Citant des préoccupations politiques et idéologiques, les États-Unis se retirent de l’UNESCO en 2026.
TLes États-Unis se retireront une fois de plus de l’Organisation des Nations Unies pour l’éducation, la science et la culture (UNESCO) à la fin de 2026, a confirmé mardi un porte-parole du Département d’État dans un communiqué.
« La participation continue à l’UNESCO n’est pas dans l’intérêt national des États-Unis », a déclaré une porte-parole du Département d’État dans le communiqué, ajoutant également que « l’UNESCO travaille à faire avancer les causes sociales et culturelles de la division et maintient un accent démesuré sur les objectifs de développement durable de l’ONU, un agenda mondialiste et idéologique pour le développement international à Ondds with Our America First Party. »
La déclaration a également cité la décision de l’UNESCO d’admettre la Palestine en tant que membre comme indiquant le sentiment anti-israélien de l’ONU.
L’UNESCO a inclus la Palestine pour la première fois en tant que membre à part entière de l’organisation en 2011. L’administration Obama a réduit le financement des États-Unis à l’agence, appliquant une législation qui a obligé les États-Unis à arrêter le financement des agences des Nations Unies qui comprenaient la Palestine, et la première administration Trump a quitté l’UNESCO en 2017. L’administration de Biden a rejoint l’UNESCO en 2023.
Bien que les États-Unis aient cessé de financer l’UNESCO en 2011 et quitté l’organisation entièrement en 2017, l’agence a désigné cinq sites aux États-Unis aux États-Unis Liste du patrimoine mondial– Le plus récemment en 2023, lorsque les terrassements de terrassement de Hopewell ont été ajoutés. Les autres sites inclus pendant que le financement a été suspendu comprend le 20e siècle Architecture de Frank Lloyd Wright, des missions de San Antonio, des colonies de l’église morave et des terrassements monumentaux de la pauvreté.
Les États-Unis n’avaient aucun site ajouté à la liste du patrimoine mondial entre 1995 et 2010.
La désignation en tant que site du patrimoine mondial apporte une publicité supplémentaire et suscite l’intérêt des voyageurs américains et étrangers. Vingt-six sites ont été ajoutés en 2025bien qu’aucune des nouvelles inscriptions de cette année n’ait été aux États-Unis. Les désignations du patrimoine mondial sont souvent utilisées dans le matériel de marketing par des entreprises de voyage pour promouvoir les sites répertoriés comme des destinations de voyage.
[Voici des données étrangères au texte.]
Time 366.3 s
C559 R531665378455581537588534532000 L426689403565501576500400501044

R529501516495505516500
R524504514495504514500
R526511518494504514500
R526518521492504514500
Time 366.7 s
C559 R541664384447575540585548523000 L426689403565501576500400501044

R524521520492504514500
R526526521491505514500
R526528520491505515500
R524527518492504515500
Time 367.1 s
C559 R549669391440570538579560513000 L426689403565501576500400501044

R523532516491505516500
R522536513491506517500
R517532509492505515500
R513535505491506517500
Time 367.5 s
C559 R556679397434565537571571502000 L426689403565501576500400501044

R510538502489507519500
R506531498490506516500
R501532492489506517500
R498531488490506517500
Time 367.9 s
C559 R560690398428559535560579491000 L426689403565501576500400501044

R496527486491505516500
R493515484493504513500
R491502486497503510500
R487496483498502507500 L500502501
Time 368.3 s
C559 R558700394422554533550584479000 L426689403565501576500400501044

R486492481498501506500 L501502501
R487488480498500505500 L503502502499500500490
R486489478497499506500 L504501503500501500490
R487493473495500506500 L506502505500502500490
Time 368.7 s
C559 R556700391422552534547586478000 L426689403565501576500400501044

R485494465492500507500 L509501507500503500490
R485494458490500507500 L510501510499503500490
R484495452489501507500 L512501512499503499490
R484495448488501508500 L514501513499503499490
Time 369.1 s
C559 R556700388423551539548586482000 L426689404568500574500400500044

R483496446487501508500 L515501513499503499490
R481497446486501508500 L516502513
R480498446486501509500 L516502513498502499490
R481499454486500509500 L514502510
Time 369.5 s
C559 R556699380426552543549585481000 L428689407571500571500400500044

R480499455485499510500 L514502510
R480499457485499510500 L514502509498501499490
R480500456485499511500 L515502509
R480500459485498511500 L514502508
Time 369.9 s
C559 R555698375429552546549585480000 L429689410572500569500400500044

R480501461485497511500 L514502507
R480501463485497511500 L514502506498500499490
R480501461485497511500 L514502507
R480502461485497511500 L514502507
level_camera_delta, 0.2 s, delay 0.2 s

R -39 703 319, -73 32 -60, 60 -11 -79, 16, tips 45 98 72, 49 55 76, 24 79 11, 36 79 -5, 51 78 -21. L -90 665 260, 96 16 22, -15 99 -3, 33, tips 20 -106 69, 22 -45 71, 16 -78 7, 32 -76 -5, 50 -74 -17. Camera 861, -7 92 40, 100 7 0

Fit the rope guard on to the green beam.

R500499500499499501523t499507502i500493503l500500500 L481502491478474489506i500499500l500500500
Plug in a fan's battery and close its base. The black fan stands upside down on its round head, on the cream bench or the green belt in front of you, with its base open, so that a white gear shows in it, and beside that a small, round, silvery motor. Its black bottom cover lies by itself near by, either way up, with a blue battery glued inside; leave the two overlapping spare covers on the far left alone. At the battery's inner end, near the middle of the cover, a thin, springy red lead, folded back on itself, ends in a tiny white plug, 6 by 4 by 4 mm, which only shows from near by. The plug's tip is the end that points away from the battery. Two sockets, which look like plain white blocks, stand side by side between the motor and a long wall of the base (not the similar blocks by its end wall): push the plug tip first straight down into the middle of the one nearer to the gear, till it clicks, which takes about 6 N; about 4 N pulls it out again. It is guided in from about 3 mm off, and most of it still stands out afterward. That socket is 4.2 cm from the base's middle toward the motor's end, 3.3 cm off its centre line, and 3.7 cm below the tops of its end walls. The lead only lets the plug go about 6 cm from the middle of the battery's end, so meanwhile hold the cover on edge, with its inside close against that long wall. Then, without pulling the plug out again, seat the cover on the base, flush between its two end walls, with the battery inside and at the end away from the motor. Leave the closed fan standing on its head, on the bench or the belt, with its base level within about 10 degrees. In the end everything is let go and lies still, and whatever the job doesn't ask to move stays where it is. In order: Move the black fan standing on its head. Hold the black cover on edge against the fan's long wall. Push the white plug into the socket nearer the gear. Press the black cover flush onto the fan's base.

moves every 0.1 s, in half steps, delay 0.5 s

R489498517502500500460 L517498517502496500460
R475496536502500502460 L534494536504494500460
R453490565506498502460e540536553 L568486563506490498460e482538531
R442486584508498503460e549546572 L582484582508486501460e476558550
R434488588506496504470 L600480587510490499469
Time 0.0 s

La contribution américaine à l’UNESCO devrait être de 75 millions de dollars pour 2025, soit environ 8% du budget total de l’agence. L’UNESCO a réduit sa dépendance à l’égard du financement américain ces dernières années. L’agence gère des programmes éducatifs, promeut l’éducation sexuelle, l’alphabétisation, l’eau propre et l’égalité des femmes. Après les déficits budgétaires causés par le retrait américain, l’agence a trouvé des sources de revenus allant des autres États membres de l’ONU aux dons privés pour faire la différence.
C’est la troisième fois que les États-Unis se retirent de l’UNESCO depuis la création de l’agence en 1945. L’administration Reagan également a tiré l’appartenance américaine à l’agence en 1984. À ce moment-là, l’administration a contesté les activités politiques de l’agence, comme une interdiction temporaire de la participation d’Israël et des coûts de balon de la gestion de sa bureaucratie. L’administration George W. Bush a rejoint l’UNESCO en 2003.
Pendant les deux retraits de l’UNESCO, les États-Unis sont restés un observateur non membre.
En plus de l’UNESCO, l’administration Trump a mis fin aux membres américains de l’Organisation mondiale de la santé (OMS) dans les heures suivant l’inauguration en janvier. Le mois suivant, il a mis fin à la participation au Conseil des droits de l’homme des Nations Unies (CDH), citant les préjugés anti-israéliens par l’agence, un poste occupant des dirigeants des deux parties.
Les autres sites du patrimoine mondial de l’UNESCO aux États-Unis comprennent le parc national de Taos Pueblo, Carlsbad Caverns, la réserve marine à Hawai’i appelée Papahānaumokuākea, le parc national des volcans d’Hawaï, la statue de Liberty et plusieurs paries nationales, notamment Yosemite, Olympic Cave, Great Swing, Everglades, Grand Canyon, Yellowstone, et la Grande Cave Mammoth.
Les sites du patrimoine mondial peuvent être retirés de la liste s’ils sont détruits ou considérablement dégradés. Les sites n’ont pas été retirés de la liste pour des raisons politiques, telles que l’État membre de l’ONU, les sites sont situés dans un abonnement actif à l’UNESCO, qui n’est pas requis pour que l’agence examine l’ajout ou l’entretien des sites du patrimoine mondial.